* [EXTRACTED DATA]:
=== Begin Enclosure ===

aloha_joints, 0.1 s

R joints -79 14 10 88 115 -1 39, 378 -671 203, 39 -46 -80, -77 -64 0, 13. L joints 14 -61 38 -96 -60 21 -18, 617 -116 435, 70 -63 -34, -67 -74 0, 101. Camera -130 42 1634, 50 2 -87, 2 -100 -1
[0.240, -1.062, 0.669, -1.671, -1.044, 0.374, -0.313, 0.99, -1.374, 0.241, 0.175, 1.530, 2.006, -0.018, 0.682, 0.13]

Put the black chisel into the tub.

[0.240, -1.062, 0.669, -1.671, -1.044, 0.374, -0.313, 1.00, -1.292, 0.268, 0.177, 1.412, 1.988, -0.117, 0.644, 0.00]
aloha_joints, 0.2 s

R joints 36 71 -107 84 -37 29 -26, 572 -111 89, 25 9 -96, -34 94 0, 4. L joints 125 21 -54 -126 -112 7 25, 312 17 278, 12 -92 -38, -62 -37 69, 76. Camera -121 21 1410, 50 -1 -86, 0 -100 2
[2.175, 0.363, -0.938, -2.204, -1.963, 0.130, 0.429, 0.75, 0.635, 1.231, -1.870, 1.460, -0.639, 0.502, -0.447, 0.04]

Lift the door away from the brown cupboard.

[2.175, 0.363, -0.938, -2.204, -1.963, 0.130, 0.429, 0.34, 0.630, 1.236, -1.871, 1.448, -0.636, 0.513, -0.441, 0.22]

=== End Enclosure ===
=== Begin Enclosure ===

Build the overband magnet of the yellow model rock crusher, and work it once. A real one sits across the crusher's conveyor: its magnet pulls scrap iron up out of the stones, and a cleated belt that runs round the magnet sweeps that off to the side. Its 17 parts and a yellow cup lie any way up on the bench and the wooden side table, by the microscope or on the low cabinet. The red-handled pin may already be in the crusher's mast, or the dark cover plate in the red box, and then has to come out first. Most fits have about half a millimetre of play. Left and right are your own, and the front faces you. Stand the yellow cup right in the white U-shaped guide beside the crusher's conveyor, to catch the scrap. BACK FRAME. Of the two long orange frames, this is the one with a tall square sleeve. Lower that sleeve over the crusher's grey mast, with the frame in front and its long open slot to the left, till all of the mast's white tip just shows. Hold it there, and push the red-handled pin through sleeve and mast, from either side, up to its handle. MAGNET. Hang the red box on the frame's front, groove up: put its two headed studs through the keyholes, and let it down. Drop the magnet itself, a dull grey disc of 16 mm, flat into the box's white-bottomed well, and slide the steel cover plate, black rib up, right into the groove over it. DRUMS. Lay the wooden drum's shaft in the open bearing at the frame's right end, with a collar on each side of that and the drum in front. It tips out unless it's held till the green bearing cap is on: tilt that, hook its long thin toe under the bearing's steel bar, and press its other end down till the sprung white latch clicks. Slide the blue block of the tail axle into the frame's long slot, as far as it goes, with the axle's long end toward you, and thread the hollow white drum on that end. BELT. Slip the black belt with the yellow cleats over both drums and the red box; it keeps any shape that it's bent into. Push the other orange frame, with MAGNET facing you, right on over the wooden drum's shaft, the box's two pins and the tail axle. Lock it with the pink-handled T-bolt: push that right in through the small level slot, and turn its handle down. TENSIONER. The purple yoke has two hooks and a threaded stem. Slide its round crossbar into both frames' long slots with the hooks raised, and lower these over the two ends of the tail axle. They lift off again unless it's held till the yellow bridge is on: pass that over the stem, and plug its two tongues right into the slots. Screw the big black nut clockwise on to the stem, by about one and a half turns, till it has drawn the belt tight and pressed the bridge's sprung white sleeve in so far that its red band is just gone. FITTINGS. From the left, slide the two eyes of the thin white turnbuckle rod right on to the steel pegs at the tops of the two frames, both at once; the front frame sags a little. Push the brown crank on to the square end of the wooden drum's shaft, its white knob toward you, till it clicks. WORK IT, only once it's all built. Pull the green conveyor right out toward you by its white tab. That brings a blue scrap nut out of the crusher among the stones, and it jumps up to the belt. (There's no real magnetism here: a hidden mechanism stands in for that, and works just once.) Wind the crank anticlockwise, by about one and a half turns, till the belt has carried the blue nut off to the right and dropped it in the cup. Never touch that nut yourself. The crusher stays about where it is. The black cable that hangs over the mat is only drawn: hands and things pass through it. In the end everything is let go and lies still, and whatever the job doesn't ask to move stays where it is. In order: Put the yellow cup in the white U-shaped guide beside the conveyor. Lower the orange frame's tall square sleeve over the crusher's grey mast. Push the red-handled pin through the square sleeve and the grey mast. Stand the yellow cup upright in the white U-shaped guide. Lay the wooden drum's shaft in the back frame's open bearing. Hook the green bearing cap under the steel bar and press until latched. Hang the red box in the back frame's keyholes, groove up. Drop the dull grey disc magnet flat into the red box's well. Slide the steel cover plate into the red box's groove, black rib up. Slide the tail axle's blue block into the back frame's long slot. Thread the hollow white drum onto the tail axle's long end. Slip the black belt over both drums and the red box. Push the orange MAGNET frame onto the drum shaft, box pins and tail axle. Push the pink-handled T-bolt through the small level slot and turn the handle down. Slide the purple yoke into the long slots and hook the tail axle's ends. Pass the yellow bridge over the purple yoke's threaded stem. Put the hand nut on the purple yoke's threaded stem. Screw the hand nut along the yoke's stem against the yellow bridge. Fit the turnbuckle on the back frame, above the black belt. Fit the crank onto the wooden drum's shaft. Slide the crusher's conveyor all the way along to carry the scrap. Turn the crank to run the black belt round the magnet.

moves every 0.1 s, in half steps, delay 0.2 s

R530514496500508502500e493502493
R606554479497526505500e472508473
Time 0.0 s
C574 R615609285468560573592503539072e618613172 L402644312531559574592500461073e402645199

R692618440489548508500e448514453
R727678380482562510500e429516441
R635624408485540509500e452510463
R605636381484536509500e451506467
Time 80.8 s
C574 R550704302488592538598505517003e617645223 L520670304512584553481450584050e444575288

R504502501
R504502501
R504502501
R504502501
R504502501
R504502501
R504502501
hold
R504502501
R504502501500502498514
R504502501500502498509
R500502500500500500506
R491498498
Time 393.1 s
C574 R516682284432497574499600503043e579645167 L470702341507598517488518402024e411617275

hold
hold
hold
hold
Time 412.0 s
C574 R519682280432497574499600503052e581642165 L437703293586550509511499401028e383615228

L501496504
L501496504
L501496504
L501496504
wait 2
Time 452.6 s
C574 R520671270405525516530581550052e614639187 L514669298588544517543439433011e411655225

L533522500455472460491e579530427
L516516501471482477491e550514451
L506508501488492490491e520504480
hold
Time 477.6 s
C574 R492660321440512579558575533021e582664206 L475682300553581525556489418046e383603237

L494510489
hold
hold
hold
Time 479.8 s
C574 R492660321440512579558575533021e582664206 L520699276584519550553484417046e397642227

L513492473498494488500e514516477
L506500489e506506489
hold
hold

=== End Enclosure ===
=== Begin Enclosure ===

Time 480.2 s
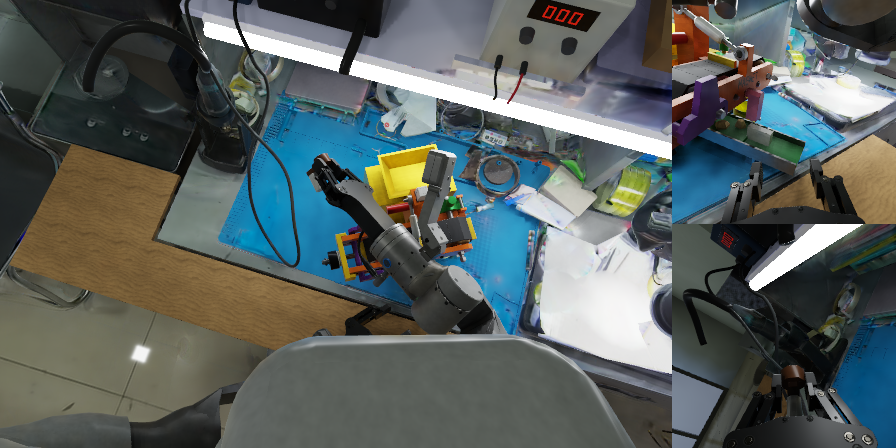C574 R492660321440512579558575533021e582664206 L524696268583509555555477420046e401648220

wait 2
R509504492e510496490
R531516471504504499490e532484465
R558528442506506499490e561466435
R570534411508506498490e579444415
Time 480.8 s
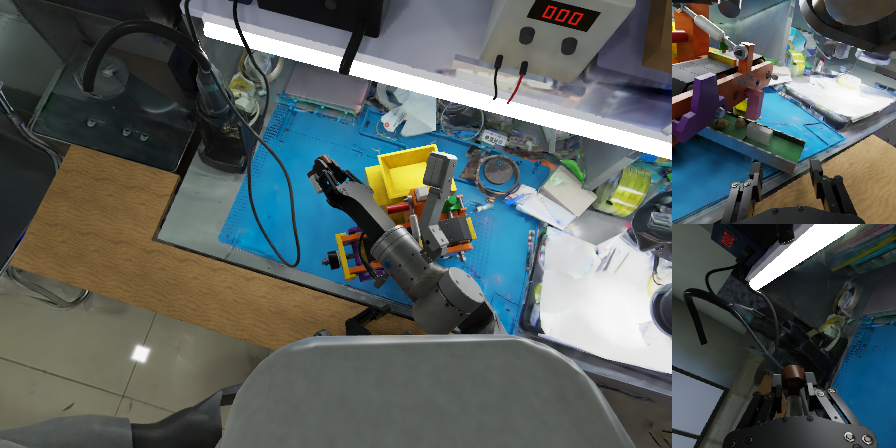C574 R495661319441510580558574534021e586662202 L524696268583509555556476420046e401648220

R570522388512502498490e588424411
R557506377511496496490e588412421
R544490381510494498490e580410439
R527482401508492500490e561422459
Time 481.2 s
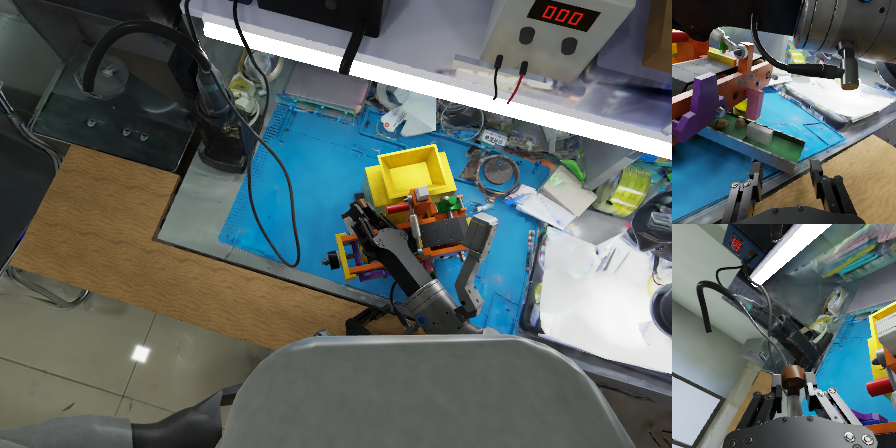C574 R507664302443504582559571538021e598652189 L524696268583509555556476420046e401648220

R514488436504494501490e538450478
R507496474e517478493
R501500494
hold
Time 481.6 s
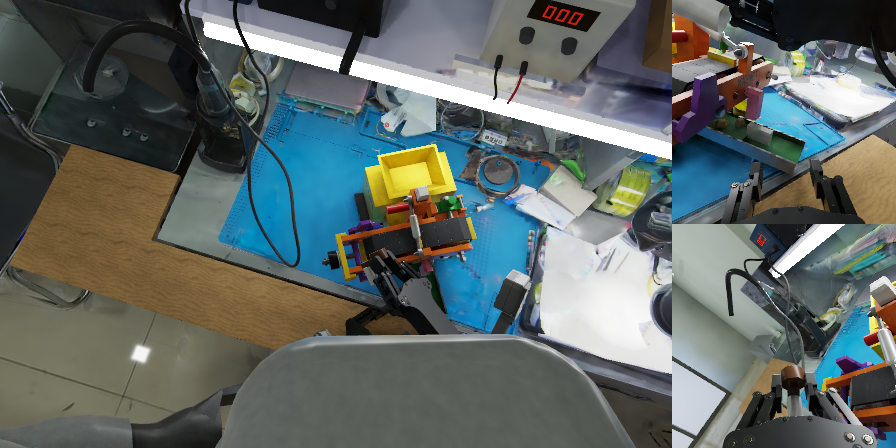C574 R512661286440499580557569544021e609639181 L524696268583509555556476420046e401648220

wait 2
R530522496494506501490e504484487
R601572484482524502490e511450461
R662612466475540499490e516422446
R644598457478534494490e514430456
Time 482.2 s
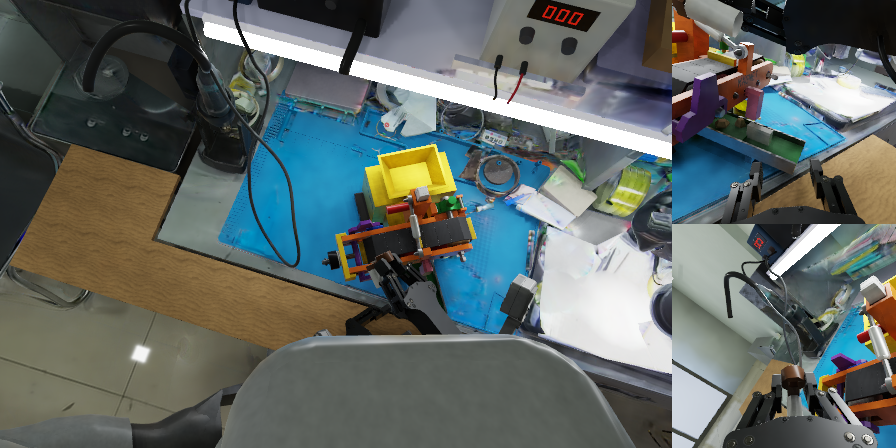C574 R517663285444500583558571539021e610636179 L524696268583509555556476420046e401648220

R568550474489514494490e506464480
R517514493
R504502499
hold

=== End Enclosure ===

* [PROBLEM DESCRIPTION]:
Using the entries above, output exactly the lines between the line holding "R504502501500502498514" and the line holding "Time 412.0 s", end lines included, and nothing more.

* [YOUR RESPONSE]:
R504502501500502498514
R504502501500502498509
R500502500500500500506
R491498498
Time 393.1 s
C574 R516682284432497574499600503043e579645167 L470702341507598517488518402024e411617275

hold
hold
hold
hold
Time 412.0 s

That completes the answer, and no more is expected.